Heavy post... rather depressing and emotional...
I feeling all out of sorts... yesterday I dreamed that I was pregnant and that I gave birth to a dark haired baby girl. Just last night I dreamed that my son was dead and that I saw him in his coffin.
Shane was mad this am " He just doesn't have the childhood he wants... he never gets his sister to play how he wants her to and he doesn't have half the stuff that other kids have. " Such a cheerful kiddo ... and so eager to be positive.
Jerry the kids and I went to church this am... we have a new childrens' ministry leader -- so I was extra motivated to get Shane to be apart of the group and .,..be good....

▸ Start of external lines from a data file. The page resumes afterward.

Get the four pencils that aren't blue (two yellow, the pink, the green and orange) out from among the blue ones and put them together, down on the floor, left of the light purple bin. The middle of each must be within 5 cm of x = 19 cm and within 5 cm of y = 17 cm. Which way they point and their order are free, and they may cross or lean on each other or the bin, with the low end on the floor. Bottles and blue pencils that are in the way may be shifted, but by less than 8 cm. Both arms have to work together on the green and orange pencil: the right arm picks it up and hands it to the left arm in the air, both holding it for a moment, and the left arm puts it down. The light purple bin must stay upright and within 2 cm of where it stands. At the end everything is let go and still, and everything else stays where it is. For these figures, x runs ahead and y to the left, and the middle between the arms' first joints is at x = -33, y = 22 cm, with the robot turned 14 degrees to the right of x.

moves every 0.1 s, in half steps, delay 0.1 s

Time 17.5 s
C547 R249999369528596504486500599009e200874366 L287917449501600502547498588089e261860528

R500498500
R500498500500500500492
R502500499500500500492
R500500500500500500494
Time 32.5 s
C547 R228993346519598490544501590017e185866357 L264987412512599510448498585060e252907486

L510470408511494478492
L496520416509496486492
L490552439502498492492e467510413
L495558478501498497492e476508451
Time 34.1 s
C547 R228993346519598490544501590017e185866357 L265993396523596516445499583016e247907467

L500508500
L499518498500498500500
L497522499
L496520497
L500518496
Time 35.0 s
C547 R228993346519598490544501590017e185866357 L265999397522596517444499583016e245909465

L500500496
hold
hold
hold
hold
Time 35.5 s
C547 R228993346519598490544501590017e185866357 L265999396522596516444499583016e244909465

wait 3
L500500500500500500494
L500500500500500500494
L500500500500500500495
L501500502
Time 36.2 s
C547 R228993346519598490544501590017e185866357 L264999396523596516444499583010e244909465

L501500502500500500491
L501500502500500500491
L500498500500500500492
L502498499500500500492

I went in to service after dropping off Shane and Jessica-- and usually I cry or at least tear up during the singing...not today.

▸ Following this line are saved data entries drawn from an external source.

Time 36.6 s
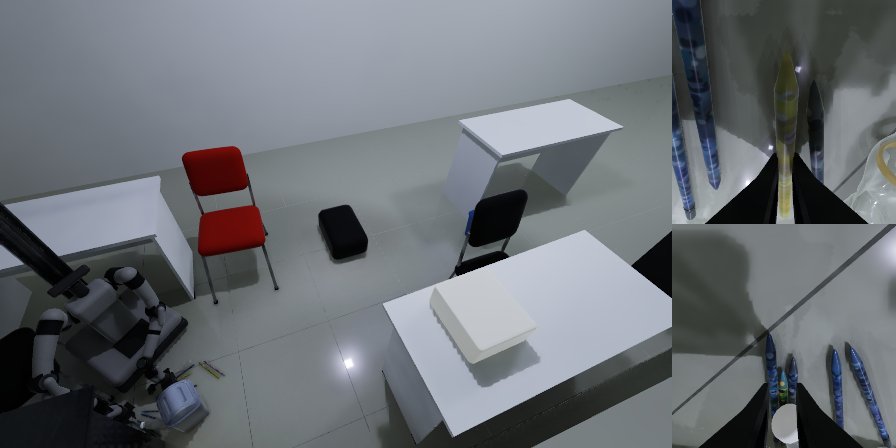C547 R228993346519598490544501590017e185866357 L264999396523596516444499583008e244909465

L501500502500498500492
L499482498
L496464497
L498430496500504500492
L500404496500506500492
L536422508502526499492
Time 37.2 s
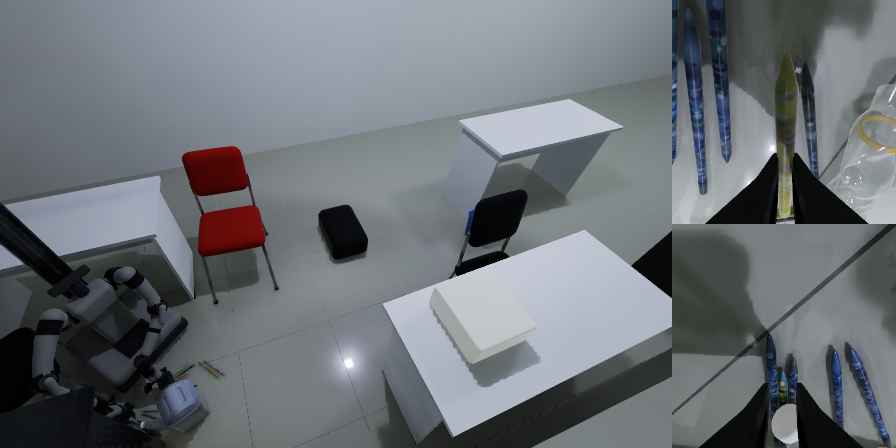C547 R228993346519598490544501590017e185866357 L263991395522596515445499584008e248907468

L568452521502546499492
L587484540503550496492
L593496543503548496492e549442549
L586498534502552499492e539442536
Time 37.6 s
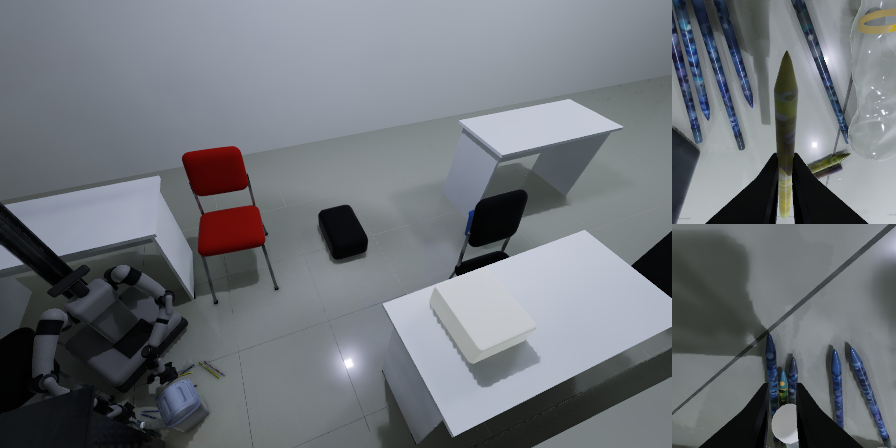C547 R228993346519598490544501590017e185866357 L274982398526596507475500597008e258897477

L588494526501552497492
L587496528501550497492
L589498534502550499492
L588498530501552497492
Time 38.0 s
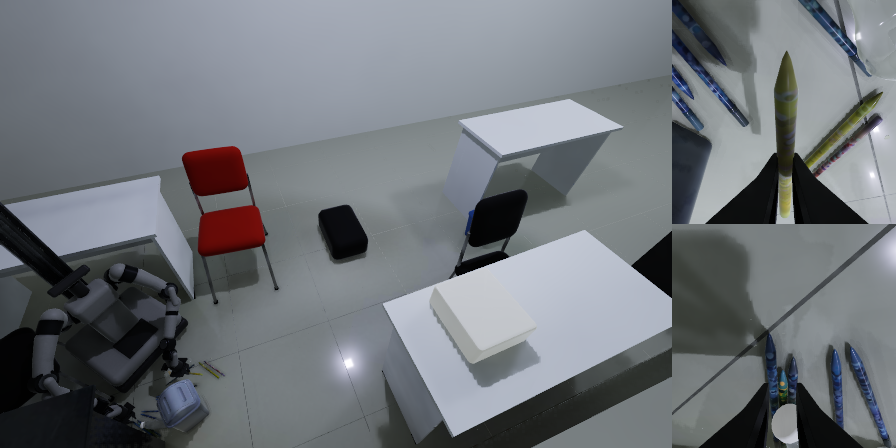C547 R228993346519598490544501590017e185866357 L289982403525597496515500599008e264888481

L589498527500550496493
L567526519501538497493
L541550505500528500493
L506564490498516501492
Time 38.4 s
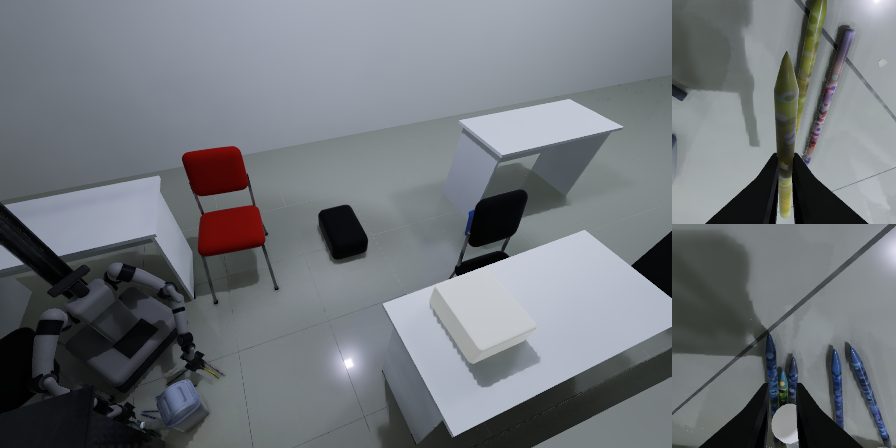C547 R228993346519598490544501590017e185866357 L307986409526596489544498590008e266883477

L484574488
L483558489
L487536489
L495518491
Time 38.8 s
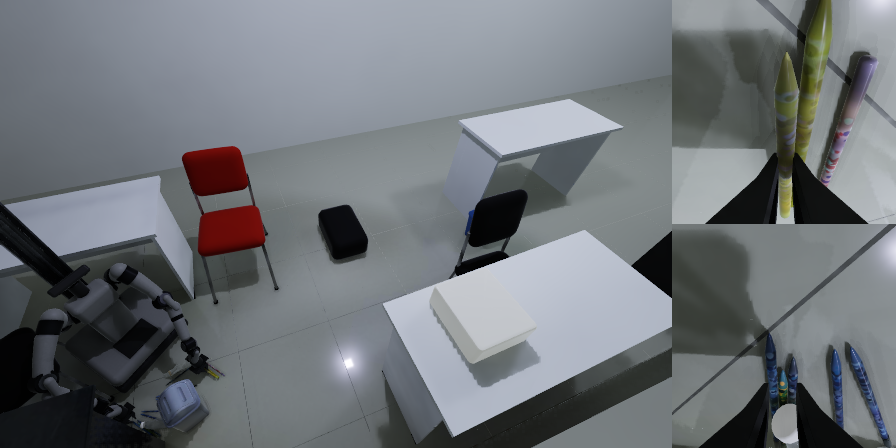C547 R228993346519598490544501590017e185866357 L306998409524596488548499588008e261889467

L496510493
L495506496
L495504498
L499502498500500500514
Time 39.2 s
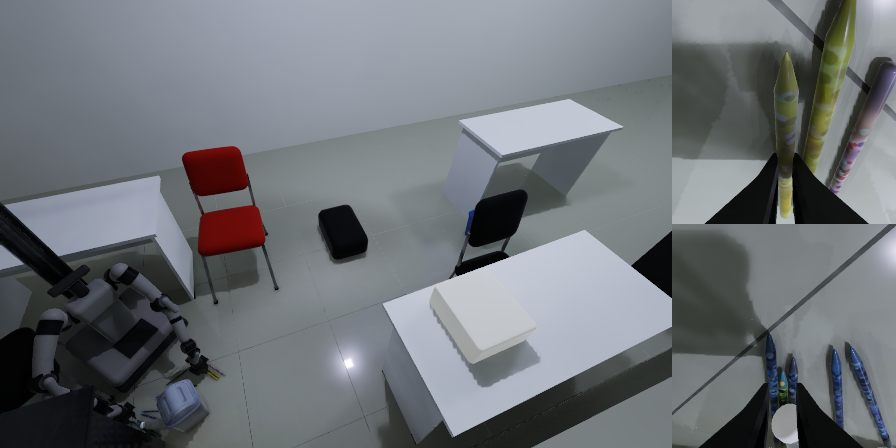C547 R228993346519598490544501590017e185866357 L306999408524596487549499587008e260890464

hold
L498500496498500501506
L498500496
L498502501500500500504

Today-- our pastor Dave said encouragement and I started crying... and I didn't quit.
Yep... I cried during the whole service. I even got up and went to the bathroom to see if I could stop-- it didn't work.

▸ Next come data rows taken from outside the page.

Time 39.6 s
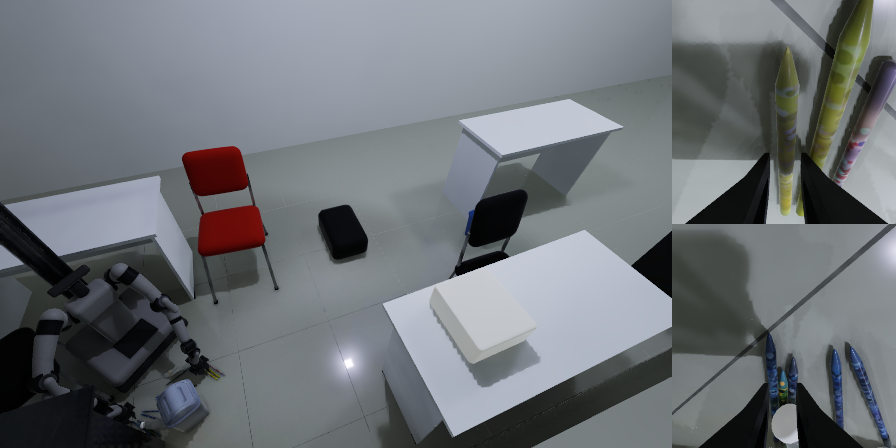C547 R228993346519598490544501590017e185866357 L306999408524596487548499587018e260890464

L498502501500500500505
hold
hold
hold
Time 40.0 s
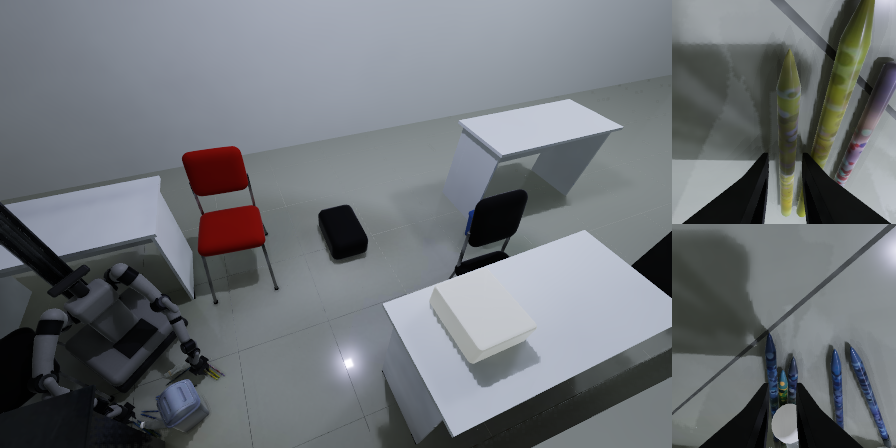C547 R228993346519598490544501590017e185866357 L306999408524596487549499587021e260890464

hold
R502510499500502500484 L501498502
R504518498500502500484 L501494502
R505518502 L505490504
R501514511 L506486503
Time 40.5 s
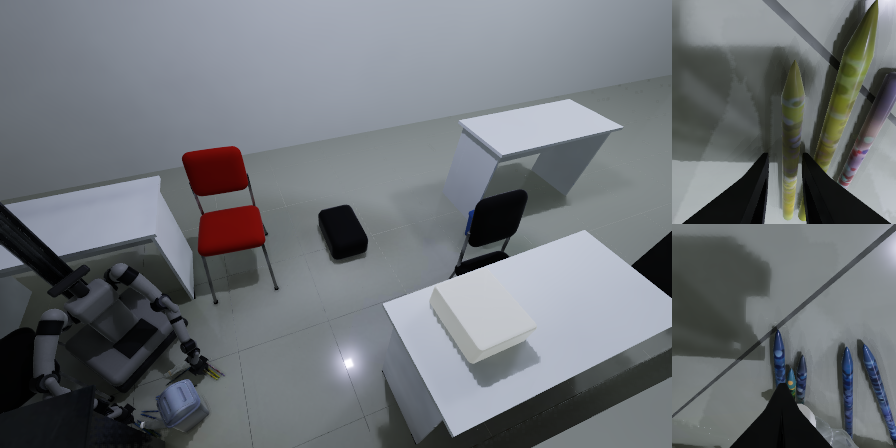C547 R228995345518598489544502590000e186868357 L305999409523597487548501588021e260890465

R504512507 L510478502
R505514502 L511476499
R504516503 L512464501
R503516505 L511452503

When I cry... I get all red and blotchy faced... what a GREAT look ! sarcasm? I got a trunk full.
Jerry and his brother along with about 14 people from church planned to go shooting guns after church-- Jerry wanted me to come with-- we were going to video tape shooting a pumpkin or two... but the pumpkins were getting soft.
We all met up at the church and drove out to where we were to shoot., At first the weather was typical Oregon stuff rainy but not super cold. but them as we were getting closer to where we were going to be... it started raining...and raining. I was unprepared for the rain, so I spent my time in the truck with Shane... who was happy to be playing DS.
When we got home Shane was upset because I told him, there would be NO MORE video game time today-- he had played the DS the whole time we were shooting , and including the drive to and from church! He promptly got mad at me and stomped off to his room. After a few minutes I went in to talk to him-- once again he was upset that ... he just can't be popular and he doesn't get to DO all the things that other kids do... and that It's not fair,. I had to explain that when he plays DS he doesn't listen or pay attention and when I have to ask 3-4 times to STOP it's very frustrating-- I also explained to him that when HE has a bad day at church... I have a bad day at church.
I'm feeling beat up and emotional-- I'm sure that my PMS and my head cold are helping me feel like YUCK...
But -- I'm wishing for unconditional love ,.